Exponential moving average. Instead of using last run’s value directly, we could smooth the estimate with an EMA to reduce volatility. With α=0.1, this actually showed a slight improvement on standard data (0.11 GB vs 0.12 GB MAE). But on the outlier set, exactly the cases where accurate estimation matters most, it was significantly worse (0.27 GB vs 0.14 GB). The smoothing prevented the estimate from keeping up with legitimate changes in memory usage.
Per-shard file size ratios. We could combine both approaches: track a per-shard multiplier (memory used ÷ input size) and apply it to the next run’s input size. In theory, this captures both shard-specific behavior and input size changes. In practice, it was worse (0.15 GB vs 0.12 GB MAE) because when inputs are small, the ratio blows up and produces absurd estimates for the next run.

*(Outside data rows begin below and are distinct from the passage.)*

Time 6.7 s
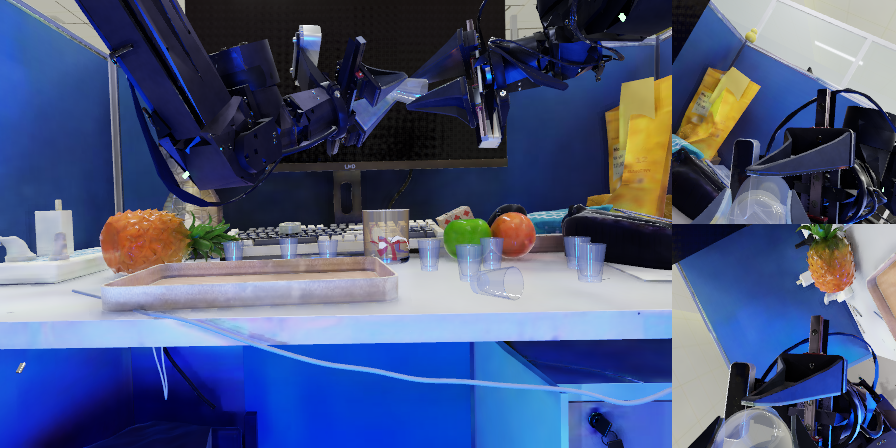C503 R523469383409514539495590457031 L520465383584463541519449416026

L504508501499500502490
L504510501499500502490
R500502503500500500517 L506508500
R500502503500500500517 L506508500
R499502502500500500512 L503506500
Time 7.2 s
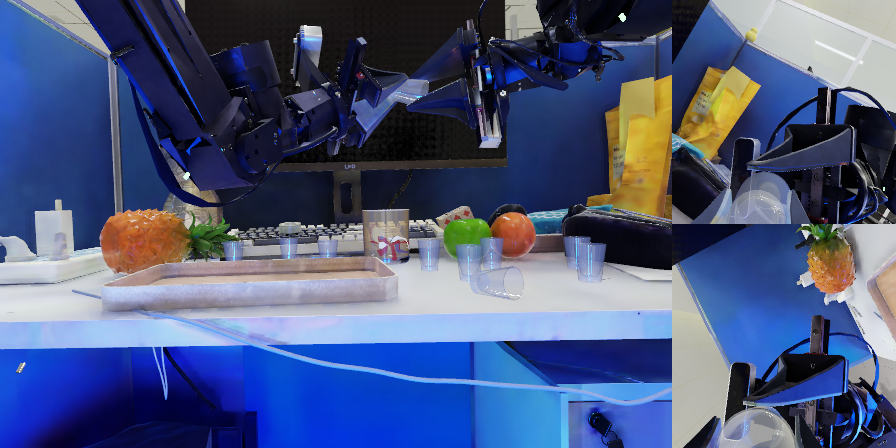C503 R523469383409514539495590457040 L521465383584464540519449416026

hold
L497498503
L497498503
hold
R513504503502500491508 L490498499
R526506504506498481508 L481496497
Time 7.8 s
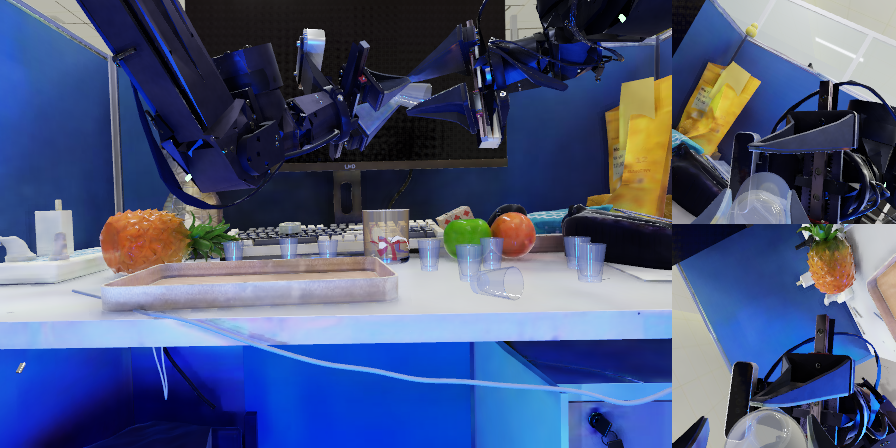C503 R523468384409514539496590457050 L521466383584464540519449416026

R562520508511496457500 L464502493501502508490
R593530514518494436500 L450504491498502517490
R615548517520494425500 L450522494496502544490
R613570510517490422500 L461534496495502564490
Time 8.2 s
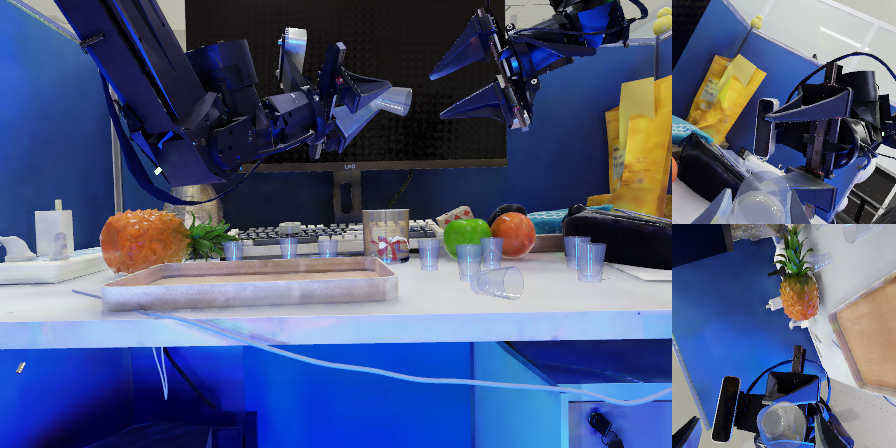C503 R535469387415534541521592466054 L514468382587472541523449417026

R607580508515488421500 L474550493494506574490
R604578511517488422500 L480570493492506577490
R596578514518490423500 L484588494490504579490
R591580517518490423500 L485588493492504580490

Each alternative had a plausible reason to be better, and each fell short for a specific, understandable reason. Four approaches, two datasets each, scatter plots and error metrics for all of them. By the time we shipped, we had the data to prove the simple approach was best.
Production Results
After rolling out the change over the course of a week, the numbers spoke for themselves:
99% reduction in median memory estimation error (-570 MiB to -4.6 MiB)
The middle 50% of estimates went from undershooting by 283 to 839 MiB to landing within ±47 MiB of actual usage
The solution also has a nice durability property: because it’s based on observed behavior rather than assumptions about the binary format, it automatically adapts when the compaction code changes. If a future optimization alters memory usage, the estimates self-correct on the next run.
What We Took Away
The lesson is about where AI fits in engineering work. There’s a legitimate concern around AI-generated code in high blast radius environments like production databases, but there’s a large category of engineering work (analysis, investigation, prototyping, data exploration) where the stakes are fundamentally different. Bugs in an analysis script produce wrong charts, not production outages. Match the AI’s role to the blast radius: we got AI’s speed advantage exactly where errors are cheap and caught fast, and kept human authorship where errors are expensive and hard to detect. AI for investigation, humans for implementation.
AI didn’t write our solution. It compressed the research cycle enough that an infrastructure engineer with no data science background could explore the solution space, rule out the alternatives, and ship with real confidence. The whole project, from initial data collection through production rollout, took about two weeks.